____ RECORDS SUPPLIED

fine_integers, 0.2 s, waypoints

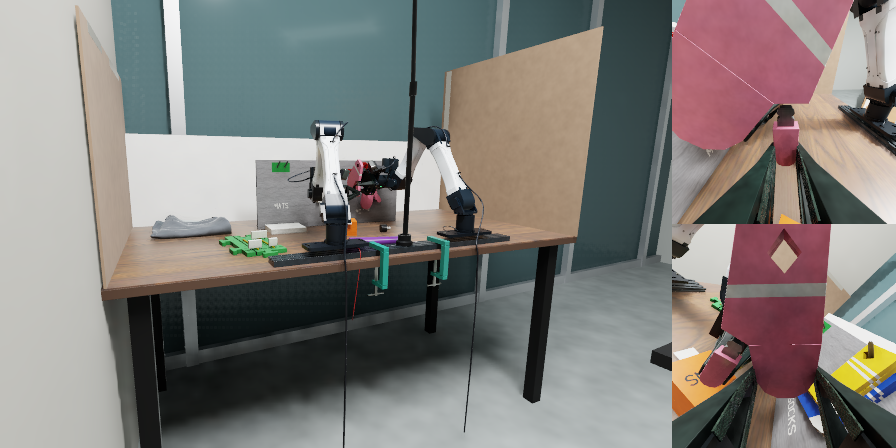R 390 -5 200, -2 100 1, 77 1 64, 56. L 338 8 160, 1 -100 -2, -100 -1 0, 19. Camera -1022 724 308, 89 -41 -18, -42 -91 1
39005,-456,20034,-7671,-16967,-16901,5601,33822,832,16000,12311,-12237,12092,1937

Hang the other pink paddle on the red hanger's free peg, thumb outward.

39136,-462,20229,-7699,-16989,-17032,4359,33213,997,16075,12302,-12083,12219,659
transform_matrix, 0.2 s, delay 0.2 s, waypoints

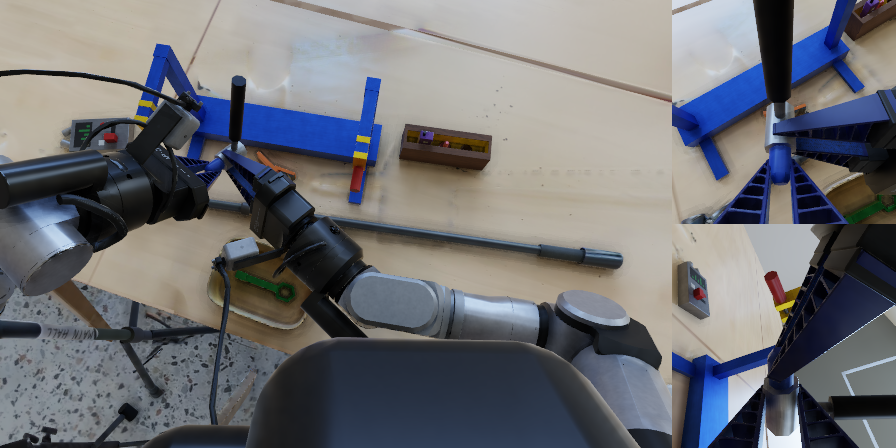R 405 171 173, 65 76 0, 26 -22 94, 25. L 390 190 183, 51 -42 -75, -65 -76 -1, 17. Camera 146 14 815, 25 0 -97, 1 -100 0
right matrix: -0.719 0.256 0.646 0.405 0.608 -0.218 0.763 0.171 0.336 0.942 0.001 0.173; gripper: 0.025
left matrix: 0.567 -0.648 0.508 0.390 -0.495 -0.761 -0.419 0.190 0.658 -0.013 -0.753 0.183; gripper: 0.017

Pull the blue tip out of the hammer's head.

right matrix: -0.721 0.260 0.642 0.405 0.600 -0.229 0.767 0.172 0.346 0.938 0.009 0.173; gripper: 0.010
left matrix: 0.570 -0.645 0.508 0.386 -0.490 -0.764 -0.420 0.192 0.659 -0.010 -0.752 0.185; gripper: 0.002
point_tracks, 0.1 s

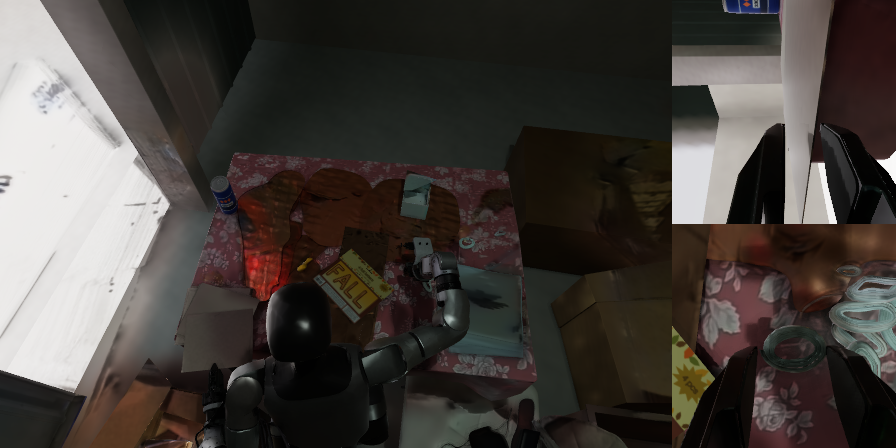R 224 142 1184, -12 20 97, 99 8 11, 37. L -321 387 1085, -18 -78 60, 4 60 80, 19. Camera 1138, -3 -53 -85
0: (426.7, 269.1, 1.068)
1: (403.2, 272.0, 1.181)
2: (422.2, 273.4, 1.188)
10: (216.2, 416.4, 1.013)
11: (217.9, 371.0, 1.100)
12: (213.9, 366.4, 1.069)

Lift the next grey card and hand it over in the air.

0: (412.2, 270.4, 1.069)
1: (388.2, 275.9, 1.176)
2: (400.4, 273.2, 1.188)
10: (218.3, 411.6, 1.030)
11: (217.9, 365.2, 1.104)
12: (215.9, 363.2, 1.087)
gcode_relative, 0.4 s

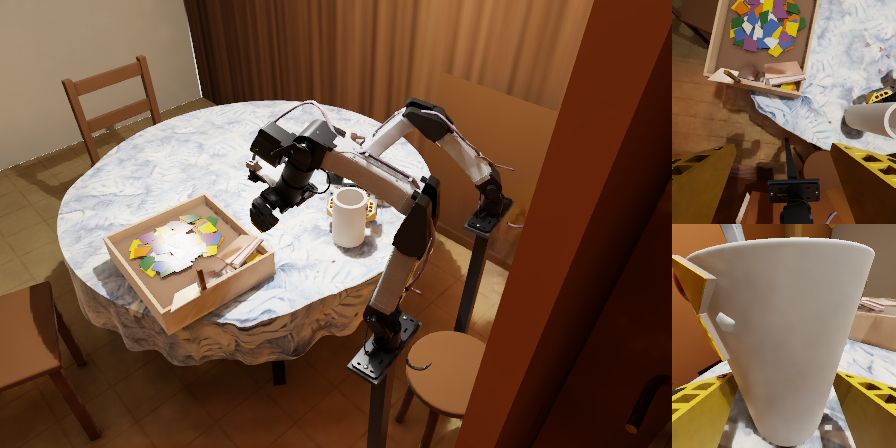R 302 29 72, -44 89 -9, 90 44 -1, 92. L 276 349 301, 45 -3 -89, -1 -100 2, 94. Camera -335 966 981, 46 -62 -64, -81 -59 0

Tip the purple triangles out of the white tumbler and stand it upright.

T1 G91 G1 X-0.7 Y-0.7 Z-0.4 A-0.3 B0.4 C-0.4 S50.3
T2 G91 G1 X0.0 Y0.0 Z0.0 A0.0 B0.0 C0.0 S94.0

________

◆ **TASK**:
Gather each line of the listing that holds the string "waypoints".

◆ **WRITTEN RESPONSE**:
fine_integers, 0.2 s, waypoints
transform_matrix, 0.2 s, delay 0.2 s, waypoints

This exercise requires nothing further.